Katani se recroquevillla sur elle-même, elle gémit doucement au cœur de la nuit ; Les branches du vieil Arbre gémirent de concert. Lui aussi ignorait s’il trouverait la force de survivre à la tempête de noirceur qui s’annonçait. Cependant, quand il avait vu arriver cette frêle jeune fille, juste habillée de sa volonté farouche, il avait enfin trouver en lui le désir d’essayer.
« Avec toi, je veux bien essayer ! »
Katani l’entendit. Elle ouvrit les yeux. Le jour se levait. Elle sortit de son nid de feuilles. Du haut du Tertre, une vue imprenable s’offrait sur le village et au pied des monts où régnait le Dévoreur. Elle ignora cette vue superbe pour explorer le bas du Tertre.
Il était là, comme elle l’espérait. Rafa !
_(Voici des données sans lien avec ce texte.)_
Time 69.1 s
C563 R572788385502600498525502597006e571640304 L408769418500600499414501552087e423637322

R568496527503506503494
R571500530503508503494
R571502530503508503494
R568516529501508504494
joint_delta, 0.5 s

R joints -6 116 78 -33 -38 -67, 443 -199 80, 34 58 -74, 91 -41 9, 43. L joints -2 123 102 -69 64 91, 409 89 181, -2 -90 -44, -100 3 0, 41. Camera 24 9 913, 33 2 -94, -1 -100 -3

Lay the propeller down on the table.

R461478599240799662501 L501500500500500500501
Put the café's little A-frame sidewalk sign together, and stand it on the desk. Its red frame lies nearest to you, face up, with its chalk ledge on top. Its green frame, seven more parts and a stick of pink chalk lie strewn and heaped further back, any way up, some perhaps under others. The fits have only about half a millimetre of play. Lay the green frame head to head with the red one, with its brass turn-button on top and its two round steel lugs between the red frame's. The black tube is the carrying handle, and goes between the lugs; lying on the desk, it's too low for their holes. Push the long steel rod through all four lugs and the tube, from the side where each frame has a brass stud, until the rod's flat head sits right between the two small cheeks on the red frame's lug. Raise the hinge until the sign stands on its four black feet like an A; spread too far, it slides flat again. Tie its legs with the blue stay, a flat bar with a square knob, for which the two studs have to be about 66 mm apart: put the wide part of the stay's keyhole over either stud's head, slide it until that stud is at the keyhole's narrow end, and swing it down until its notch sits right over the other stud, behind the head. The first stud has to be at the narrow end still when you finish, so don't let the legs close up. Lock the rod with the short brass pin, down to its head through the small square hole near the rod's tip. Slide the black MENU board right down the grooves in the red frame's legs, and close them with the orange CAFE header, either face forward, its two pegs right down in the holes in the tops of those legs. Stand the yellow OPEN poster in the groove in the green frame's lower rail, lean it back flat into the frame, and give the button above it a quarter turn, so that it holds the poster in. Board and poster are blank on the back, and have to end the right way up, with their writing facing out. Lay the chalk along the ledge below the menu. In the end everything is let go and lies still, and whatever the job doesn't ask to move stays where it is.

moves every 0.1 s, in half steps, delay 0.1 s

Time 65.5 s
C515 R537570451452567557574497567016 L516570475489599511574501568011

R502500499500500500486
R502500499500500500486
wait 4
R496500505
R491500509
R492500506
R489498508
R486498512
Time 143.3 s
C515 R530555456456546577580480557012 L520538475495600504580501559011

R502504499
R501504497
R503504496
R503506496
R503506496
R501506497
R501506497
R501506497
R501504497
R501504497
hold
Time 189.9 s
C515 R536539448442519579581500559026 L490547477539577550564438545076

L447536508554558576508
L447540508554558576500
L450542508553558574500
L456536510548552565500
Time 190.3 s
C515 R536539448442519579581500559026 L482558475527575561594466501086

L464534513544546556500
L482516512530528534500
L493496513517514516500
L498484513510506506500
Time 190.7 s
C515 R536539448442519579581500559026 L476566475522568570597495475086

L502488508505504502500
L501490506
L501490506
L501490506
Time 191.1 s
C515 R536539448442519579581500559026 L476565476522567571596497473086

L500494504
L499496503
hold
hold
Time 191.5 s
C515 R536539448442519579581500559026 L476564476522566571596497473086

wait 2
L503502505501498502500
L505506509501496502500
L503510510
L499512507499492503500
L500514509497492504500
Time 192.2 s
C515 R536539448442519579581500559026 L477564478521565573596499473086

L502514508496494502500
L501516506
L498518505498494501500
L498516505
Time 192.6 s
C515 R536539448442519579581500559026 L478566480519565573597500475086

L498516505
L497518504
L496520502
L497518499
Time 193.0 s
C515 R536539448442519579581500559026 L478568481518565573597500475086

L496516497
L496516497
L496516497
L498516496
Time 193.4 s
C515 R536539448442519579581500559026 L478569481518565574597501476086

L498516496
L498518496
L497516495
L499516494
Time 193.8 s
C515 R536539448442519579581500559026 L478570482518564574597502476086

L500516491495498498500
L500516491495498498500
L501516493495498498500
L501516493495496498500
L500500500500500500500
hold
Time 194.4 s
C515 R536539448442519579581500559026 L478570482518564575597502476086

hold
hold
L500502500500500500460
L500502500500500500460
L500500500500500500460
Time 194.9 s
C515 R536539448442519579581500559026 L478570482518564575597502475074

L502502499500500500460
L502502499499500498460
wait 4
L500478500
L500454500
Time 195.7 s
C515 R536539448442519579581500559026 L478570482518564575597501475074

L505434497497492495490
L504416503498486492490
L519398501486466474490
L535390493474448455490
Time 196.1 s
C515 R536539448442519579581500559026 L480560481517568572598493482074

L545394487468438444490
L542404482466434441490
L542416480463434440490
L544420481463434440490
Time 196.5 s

À peine eut-elle poser les yeux sur lui qu’il se retourna pour lui sourire. La seconde suivante, il gravissait le Tertre pour la rejoindre.
Comment pourrait-elle lui raconter ce qu’Aldor avait partagé avec elle ? Ce qu’elle ressentait ?
Aldor lui répondit.
« Qu’il pose ses mains sur moi, je lui répondrais… »
Quand Rafa arriva près d’elle, elle le serra dans ses bras. Elle lui raconta qu’elle avait conversé avec l’Arbre.
- Veux-tu bien, toi aussi écouter son histoire ? lui demanda-t-elle avec appréhension. Il suffit que tu poses les mains sur son tronc.
- Les Crocs ne sont pas autorisés à faire cela…
- Aldor te l’autorise. Moi, je te le demande… S’il te plaît !
Rafa l’observa un instant puis aquiesça en silence. Il se dirigea ensuite vers l’Arbre pour y poser ses mains.
Katani s’adossa à Aldor avant de fermer les yeux. Elle suivit Rafa à la trace dans le labyrinthe des souvenirs d’Aldor.